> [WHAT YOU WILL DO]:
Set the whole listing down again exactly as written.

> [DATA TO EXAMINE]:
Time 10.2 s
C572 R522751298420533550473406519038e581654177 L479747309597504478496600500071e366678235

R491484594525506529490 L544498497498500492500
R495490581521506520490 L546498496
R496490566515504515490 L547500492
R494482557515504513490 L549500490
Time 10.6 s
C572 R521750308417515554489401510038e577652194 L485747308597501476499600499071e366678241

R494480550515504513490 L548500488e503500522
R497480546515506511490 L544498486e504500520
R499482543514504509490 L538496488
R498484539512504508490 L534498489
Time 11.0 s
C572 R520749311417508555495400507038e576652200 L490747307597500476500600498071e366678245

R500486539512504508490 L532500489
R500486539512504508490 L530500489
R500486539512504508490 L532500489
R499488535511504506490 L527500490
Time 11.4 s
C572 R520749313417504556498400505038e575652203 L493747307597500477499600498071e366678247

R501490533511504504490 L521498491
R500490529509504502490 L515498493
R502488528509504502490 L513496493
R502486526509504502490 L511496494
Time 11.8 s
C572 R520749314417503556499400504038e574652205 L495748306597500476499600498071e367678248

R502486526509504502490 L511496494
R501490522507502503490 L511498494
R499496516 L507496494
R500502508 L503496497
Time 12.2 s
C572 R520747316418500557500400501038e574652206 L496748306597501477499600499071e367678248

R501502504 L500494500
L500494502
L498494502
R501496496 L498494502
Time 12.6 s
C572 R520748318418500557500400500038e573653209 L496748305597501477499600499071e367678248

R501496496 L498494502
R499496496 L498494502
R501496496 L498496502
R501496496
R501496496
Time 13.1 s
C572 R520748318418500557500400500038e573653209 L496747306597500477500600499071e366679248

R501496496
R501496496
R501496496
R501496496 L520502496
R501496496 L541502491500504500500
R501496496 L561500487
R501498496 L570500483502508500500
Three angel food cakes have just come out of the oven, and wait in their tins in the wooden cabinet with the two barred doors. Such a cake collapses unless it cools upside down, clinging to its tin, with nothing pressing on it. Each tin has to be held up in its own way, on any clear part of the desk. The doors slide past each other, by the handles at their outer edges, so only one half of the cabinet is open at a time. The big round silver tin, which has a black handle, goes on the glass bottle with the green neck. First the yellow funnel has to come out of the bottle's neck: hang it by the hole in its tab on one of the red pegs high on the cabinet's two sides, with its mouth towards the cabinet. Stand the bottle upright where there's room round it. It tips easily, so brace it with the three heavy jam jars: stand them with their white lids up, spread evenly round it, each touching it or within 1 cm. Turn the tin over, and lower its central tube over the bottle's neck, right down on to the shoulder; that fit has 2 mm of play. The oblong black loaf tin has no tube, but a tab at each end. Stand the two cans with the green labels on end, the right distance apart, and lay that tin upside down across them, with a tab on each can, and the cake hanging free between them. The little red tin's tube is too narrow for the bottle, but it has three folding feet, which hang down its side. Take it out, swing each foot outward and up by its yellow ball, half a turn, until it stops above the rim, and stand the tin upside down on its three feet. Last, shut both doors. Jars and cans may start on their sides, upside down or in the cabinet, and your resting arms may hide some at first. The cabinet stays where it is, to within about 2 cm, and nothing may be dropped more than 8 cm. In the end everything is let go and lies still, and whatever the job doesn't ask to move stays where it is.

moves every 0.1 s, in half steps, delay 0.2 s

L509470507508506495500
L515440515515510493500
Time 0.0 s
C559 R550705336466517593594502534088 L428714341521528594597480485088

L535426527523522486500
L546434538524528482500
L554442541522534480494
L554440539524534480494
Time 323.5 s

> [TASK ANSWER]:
Time 10.2 s
C572 R522751298420533550473406519038e581654177 L479747309597504478496600500071e366678235

R491484594525506529490 L544498497498500492500
R495490581521506520490 L546498496
R496490566515504515490 L547500492
R494482557515504513490 L549500490
Time 10.6 s
C572 R521750308417515554489401510038e577652194 L485747308597501476499600499071e366678241

R494480550515504513490 L548500488e503500522
R497480546515506511490 L544498486e504500520
R499482543514504509490 L538496488
R498484539512504508490 L534498489
Time 11.0 s
C572 R520749311417508555495400507038e576652200 L490747307597500476500600498071e366678245

R500486539512504508490 L532500489
R500486539512504508490 L530500489
R500486539512504508490 L532500489
R499488535511504506490 L527500490
Time 11.4 s
C572 R520749313417504556498400505038e575652203 L493747307597500477499600498071e366678247

R501490533511504504490 L521498491
R500490529509504502490 L515498493
R502488528509504502490 L513496493
R502486526509504502490 L511496494
Time 11.8 s
C572 R520749314417503556499400504038e574652205 L495748306597500476499600498071e367678248

R502486526509504502490 L511496494
R501490522507502503490 L511498494
R499496516 L507496494
R500502508 L503496497
Time 12.2 s
C572 R520747316418500557500400501038e574652206 L496748306597501477499600499071e367678248

R501502504 L500494500
L500494502
L498494502
R501496496 L498494502
Time 12.6 s
C572 R520748318418500557500400500038e573653209 L496748305597501477499600499071e367678248

R501496496 L498494502
R499496496 L498494502
R501496496 L498496502
R501496496
R501496496
Time 13.1 s
C572 R520748318418500557500400500038e573653209 L496747306597500477500600499071e366679248

R501496496
R501496496
R501496496
R501496496 L520502496
R501496496 L541502491500504500500
R501496496 L561500487
R501498496 L570500483502508500500
Three angel food cakes have just come out of the oven, and wait in their tins in the wooden cabinet with the two barred doors. Such a cake collapses unless it cools upside down, clinging to its tin, with nothing pressing on it. Each tin has to be held up in its own way, on any clear part of the desk. The doors slide past each other, by the handles at their outer edges, so only one half of the cabinet is open at a time. The big round silver tin, which has a black handle, goes on the glass bottle with the green neck. First the yellow funnel has to come out of the bottle's neck: hang it by the hole in its tab on one of the red pegs high on the cabinet's two sides, with its mouth towards the cabinet. Stand the bottle upright where there's room round it. It tips easily, so brace it with the three heavy jam jars: stand them with their white lids up, spread evenly round it, each touching it or within 1 cm. Turn the tin over, and lower its central tube over the bottle's neck, right down on to the shoulder; that fit has 2 mm of play. The oblong black loaf tin has no tube, but a tab at each end. Stand the two cans with the green labels on end, the right distance apart, and lay that tin upside down across them, with a tab on each can, and the cake hanging free between them. The little red tin's tube is too narrow for the bottle, but it has three folding feet, which hang down its side. Take it out, swing each foot outward and up by its yellow ball, half a turn, until it stops above the rim, and stand the tin upside down on its three feet. Last, shut both doors. Jars and cans may start on their sides, upside down or in the cabinet, and your resting arms may hide some at first. The cabinet stays where it is, to within about 2 cm, and nothing may be dropped more than 8 cm. In the end everything is let go and lies still, and whatever the job doesn't ask to move stays where it is.

moves every 0.1 s, in half steps, delay 0.2 s

L509470507508506495500
L515440515515510493500
Time 0.0 s
C559 R550705336466517593594502534088 L428714341521528594597480485088

L535426527523522486500
L546434538524528482500
L554442541522534480494
L554440539524534480494
Time 323.5 s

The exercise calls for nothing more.